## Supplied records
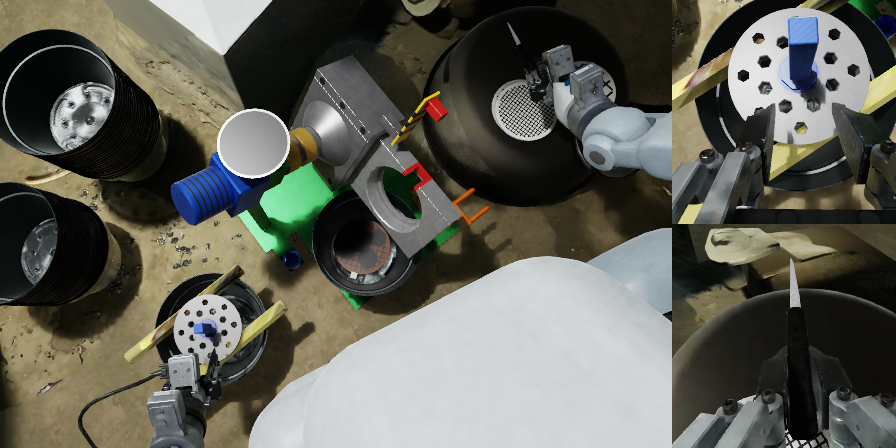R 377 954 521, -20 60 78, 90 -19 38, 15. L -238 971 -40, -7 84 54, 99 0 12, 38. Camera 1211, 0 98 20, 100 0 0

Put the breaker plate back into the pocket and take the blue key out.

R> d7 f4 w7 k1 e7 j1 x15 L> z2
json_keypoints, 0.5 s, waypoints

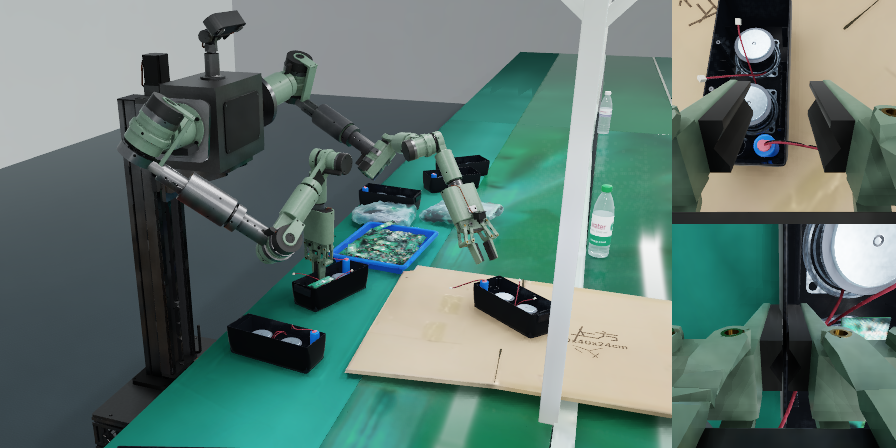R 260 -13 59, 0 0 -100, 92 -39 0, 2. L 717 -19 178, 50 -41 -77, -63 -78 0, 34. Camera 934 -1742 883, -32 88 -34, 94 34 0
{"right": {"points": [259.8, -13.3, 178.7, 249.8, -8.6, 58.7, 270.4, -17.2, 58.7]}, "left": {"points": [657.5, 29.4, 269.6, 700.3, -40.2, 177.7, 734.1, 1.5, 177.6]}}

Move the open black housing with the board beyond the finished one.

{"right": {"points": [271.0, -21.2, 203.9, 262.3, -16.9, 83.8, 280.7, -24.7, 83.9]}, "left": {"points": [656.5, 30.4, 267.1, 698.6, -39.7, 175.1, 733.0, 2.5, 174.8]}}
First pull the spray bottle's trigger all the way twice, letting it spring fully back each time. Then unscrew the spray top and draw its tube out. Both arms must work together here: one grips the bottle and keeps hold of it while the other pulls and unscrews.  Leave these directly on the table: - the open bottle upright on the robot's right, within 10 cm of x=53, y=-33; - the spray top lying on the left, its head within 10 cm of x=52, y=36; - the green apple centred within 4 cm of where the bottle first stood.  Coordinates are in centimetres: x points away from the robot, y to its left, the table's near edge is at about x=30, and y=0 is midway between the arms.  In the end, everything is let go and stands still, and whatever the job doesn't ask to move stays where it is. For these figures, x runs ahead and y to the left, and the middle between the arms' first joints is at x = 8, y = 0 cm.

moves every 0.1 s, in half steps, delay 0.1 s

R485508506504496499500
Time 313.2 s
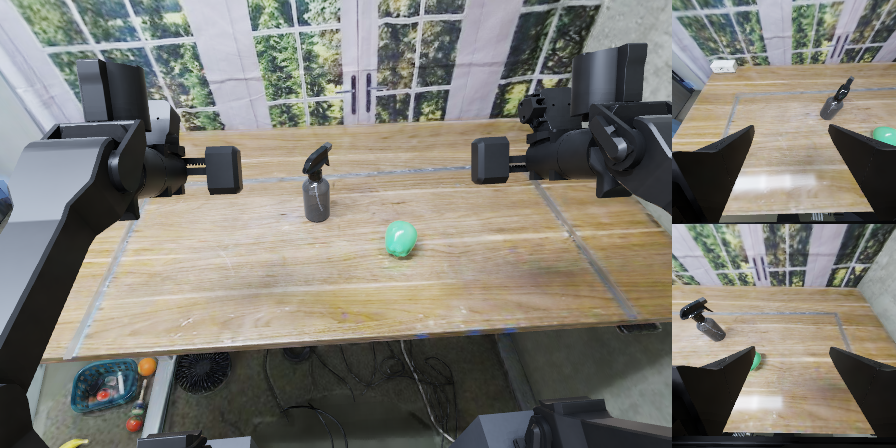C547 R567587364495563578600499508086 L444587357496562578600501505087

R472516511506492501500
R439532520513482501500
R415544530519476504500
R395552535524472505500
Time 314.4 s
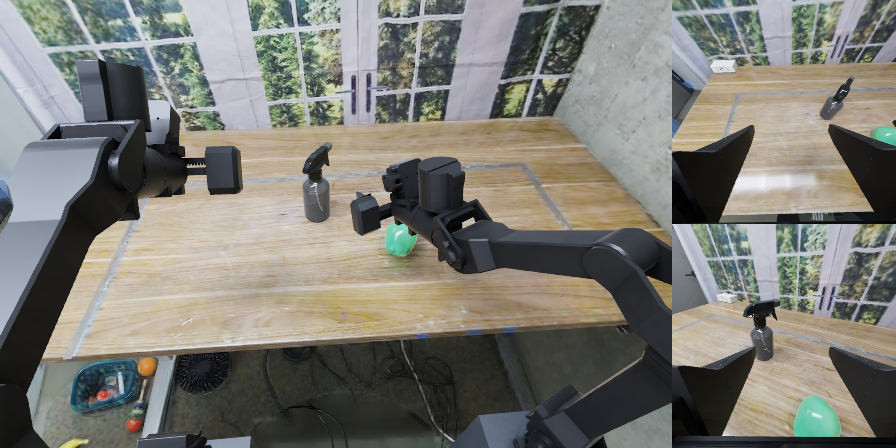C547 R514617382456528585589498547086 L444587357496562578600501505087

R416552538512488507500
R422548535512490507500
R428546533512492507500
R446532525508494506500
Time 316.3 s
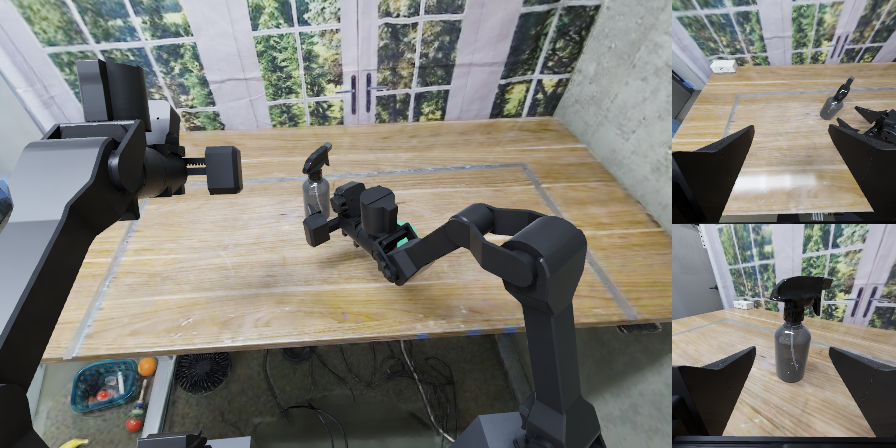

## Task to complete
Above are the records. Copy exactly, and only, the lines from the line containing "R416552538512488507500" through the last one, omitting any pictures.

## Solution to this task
R416552538512488507500
R422548535512490507500
R428546533512492507500
R446532525508494506500
Time 316.3 s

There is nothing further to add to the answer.